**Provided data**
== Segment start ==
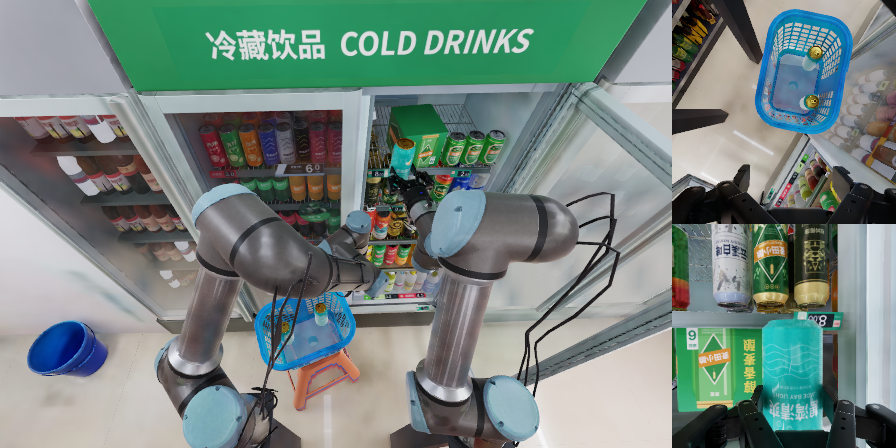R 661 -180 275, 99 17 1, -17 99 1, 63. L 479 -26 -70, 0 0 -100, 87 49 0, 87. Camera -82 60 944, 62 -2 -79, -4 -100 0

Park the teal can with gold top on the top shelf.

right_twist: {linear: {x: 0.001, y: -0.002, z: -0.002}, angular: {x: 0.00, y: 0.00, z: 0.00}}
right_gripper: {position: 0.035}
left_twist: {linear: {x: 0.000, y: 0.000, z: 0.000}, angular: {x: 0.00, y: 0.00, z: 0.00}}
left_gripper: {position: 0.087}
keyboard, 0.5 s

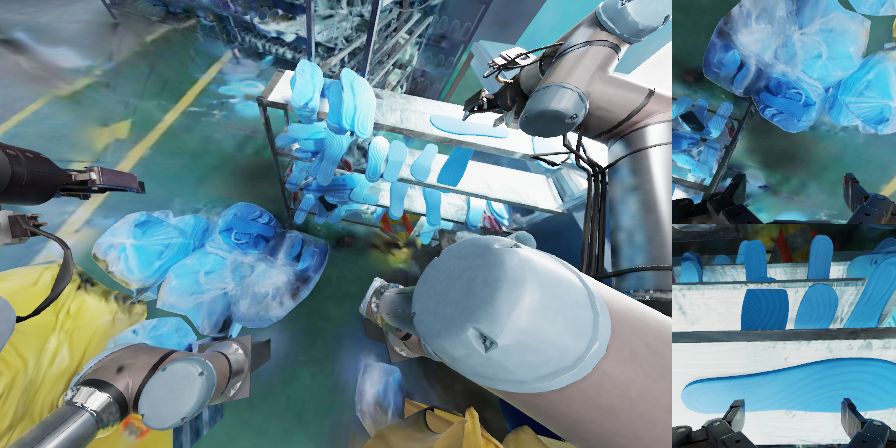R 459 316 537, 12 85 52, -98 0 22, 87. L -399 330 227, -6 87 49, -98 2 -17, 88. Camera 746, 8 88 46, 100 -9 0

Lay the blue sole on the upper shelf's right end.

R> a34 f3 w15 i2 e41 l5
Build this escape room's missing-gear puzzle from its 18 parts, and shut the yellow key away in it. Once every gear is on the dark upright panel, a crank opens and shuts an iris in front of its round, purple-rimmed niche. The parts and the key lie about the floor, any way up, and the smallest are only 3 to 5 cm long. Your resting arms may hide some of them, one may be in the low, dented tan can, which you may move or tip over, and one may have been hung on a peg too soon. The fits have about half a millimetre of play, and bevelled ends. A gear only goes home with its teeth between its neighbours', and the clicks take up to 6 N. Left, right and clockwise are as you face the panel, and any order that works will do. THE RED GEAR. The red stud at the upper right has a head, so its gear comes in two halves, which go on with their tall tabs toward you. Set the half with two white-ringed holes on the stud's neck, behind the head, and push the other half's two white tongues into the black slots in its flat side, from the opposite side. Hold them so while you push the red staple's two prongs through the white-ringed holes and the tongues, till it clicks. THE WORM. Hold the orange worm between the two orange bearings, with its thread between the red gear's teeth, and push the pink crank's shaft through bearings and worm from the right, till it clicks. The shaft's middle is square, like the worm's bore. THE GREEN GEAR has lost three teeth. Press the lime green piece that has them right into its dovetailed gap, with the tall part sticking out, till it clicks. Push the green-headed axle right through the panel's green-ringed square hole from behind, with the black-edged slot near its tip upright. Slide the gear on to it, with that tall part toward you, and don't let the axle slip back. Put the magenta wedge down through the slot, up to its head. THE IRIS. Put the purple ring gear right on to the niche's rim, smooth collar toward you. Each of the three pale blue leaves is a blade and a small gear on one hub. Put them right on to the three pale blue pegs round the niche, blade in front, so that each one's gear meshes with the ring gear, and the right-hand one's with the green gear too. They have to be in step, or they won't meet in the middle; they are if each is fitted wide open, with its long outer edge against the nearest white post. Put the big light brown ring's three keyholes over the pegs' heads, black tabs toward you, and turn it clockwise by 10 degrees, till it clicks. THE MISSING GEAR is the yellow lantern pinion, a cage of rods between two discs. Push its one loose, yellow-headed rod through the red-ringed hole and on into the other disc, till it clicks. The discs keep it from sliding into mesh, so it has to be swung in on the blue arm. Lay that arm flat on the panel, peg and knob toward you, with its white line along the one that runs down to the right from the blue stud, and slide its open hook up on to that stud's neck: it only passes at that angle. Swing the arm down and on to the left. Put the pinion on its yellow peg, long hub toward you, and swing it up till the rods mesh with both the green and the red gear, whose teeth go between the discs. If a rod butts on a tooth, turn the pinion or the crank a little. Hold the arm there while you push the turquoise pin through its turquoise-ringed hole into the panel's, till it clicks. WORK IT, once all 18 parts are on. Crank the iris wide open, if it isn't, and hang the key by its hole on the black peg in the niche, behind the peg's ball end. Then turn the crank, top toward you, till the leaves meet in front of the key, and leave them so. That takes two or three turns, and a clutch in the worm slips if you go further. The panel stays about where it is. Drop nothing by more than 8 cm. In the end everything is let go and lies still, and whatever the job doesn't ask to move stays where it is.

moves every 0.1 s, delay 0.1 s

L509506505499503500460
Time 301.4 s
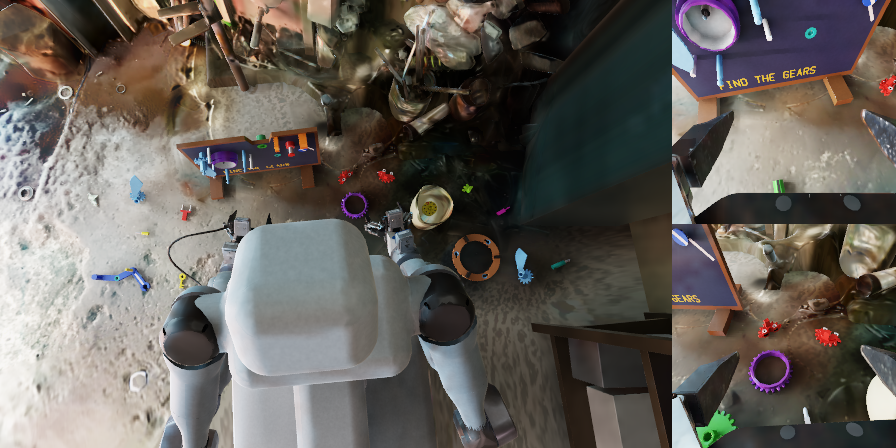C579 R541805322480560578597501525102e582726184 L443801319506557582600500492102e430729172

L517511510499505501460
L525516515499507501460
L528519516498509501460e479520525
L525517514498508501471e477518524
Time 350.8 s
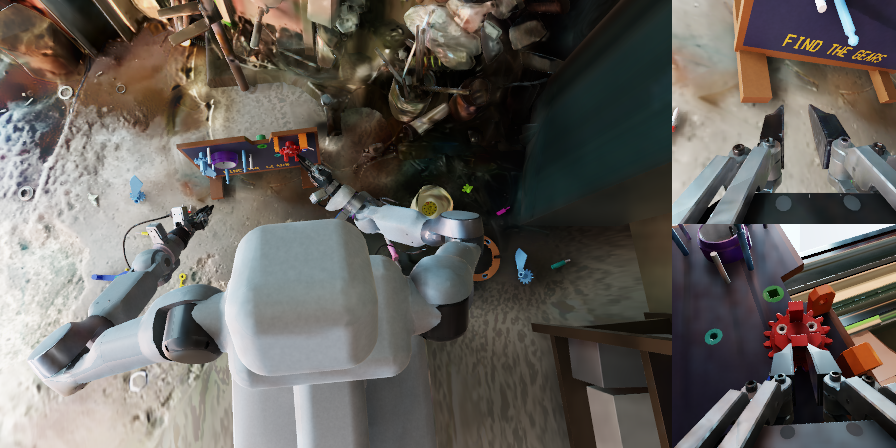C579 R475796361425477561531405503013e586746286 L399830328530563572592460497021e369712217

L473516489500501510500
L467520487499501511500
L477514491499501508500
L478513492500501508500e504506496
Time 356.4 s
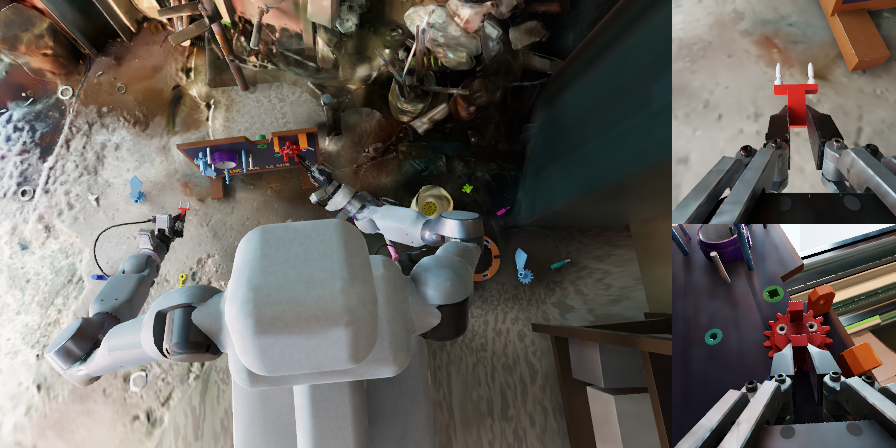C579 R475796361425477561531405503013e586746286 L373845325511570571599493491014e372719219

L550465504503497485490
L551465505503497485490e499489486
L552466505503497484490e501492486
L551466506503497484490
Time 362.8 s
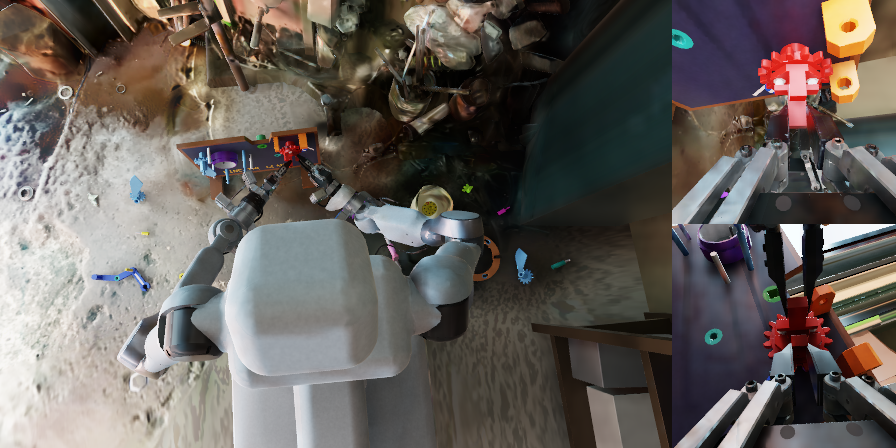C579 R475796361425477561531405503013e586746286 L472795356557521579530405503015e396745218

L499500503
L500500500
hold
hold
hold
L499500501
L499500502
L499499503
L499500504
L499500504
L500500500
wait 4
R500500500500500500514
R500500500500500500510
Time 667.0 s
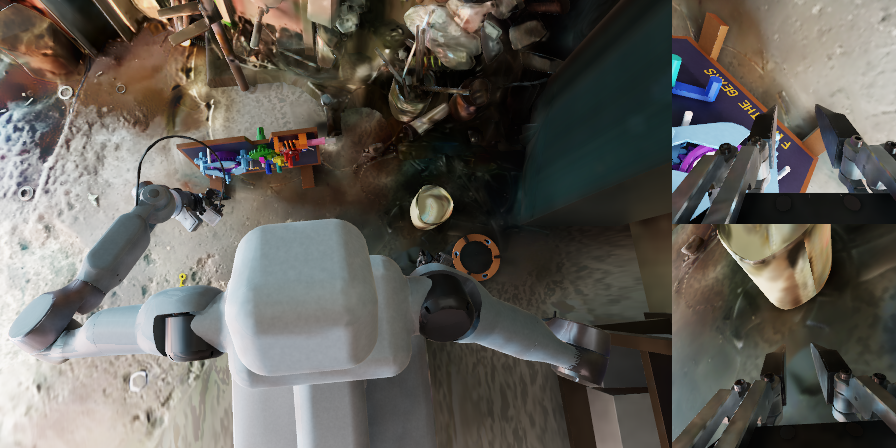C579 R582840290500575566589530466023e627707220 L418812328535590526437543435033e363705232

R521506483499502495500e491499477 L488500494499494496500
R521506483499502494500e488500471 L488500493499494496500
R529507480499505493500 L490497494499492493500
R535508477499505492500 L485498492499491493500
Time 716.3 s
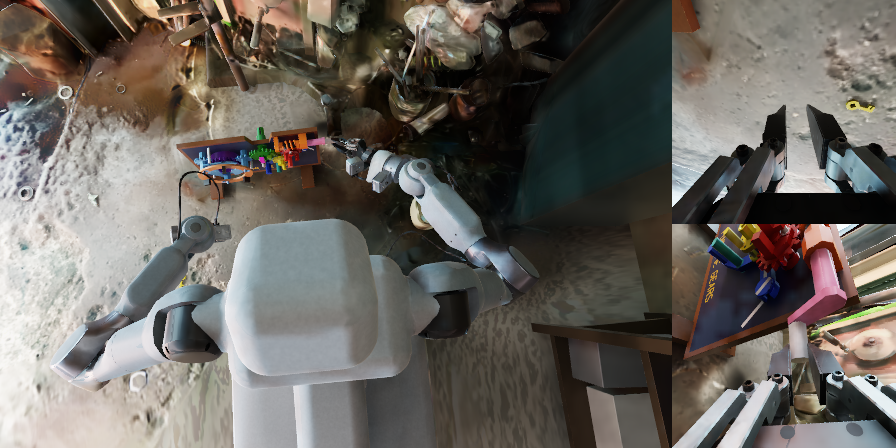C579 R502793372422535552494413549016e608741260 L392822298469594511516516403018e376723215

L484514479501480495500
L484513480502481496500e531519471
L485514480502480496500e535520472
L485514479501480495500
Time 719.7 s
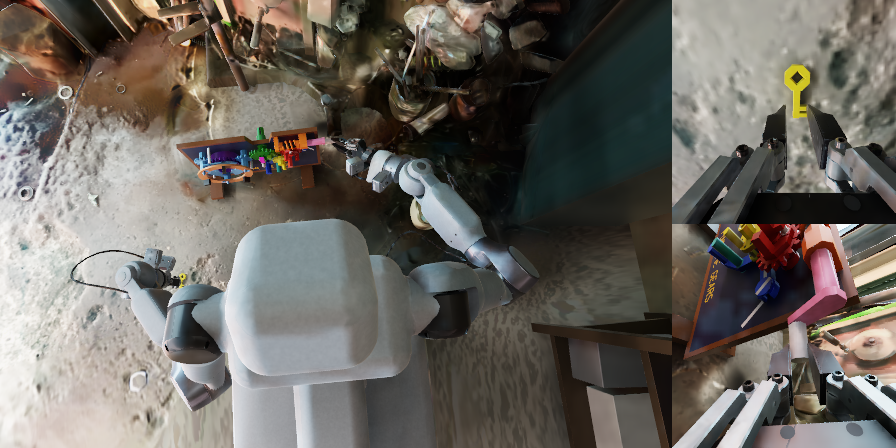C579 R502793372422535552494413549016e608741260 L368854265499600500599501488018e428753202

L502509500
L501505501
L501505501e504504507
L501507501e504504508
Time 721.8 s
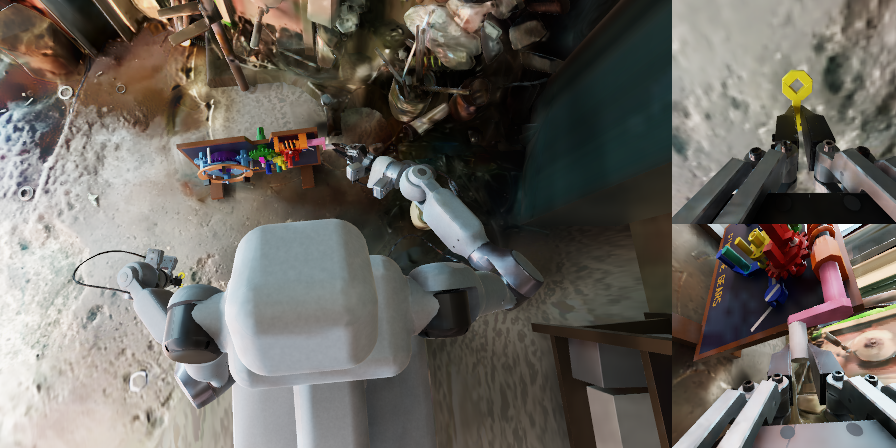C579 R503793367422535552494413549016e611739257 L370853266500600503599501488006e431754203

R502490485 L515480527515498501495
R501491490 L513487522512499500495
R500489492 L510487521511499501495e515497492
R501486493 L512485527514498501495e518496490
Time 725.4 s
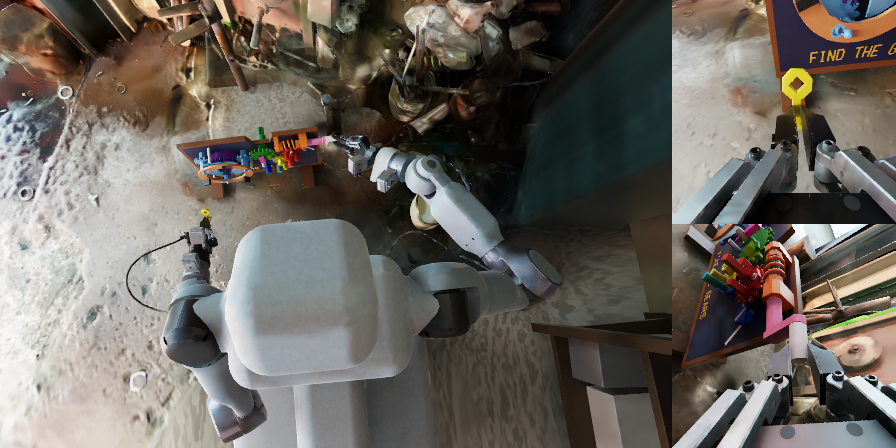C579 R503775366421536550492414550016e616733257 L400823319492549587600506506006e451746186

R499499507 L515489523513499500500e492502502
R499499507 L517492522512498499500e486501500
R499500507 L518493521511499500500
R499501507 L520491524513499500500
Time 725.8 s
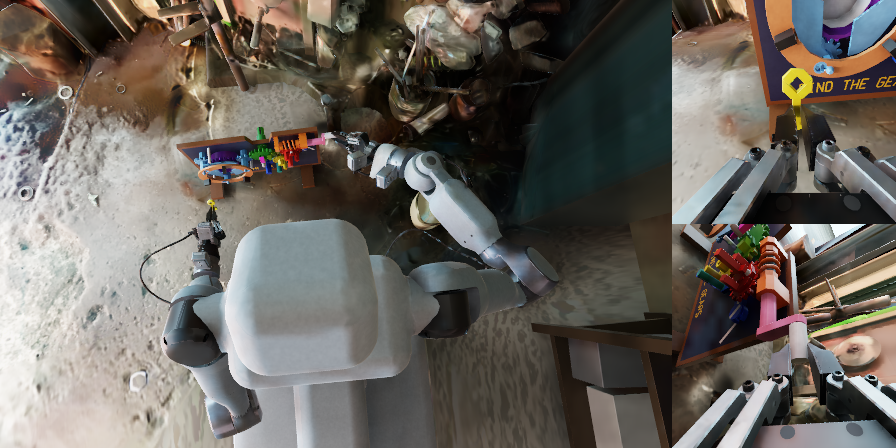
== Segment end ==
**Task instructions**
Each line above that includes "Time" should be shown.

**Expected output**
Time 301.4 s
Time 350.8 s
Time 356.4 s
Time 362.8 s
Time 667.0 s
Time 716.3 s
Time 719.7 s
Time 721.8 s
Time 725.4 s
Time 725.8 s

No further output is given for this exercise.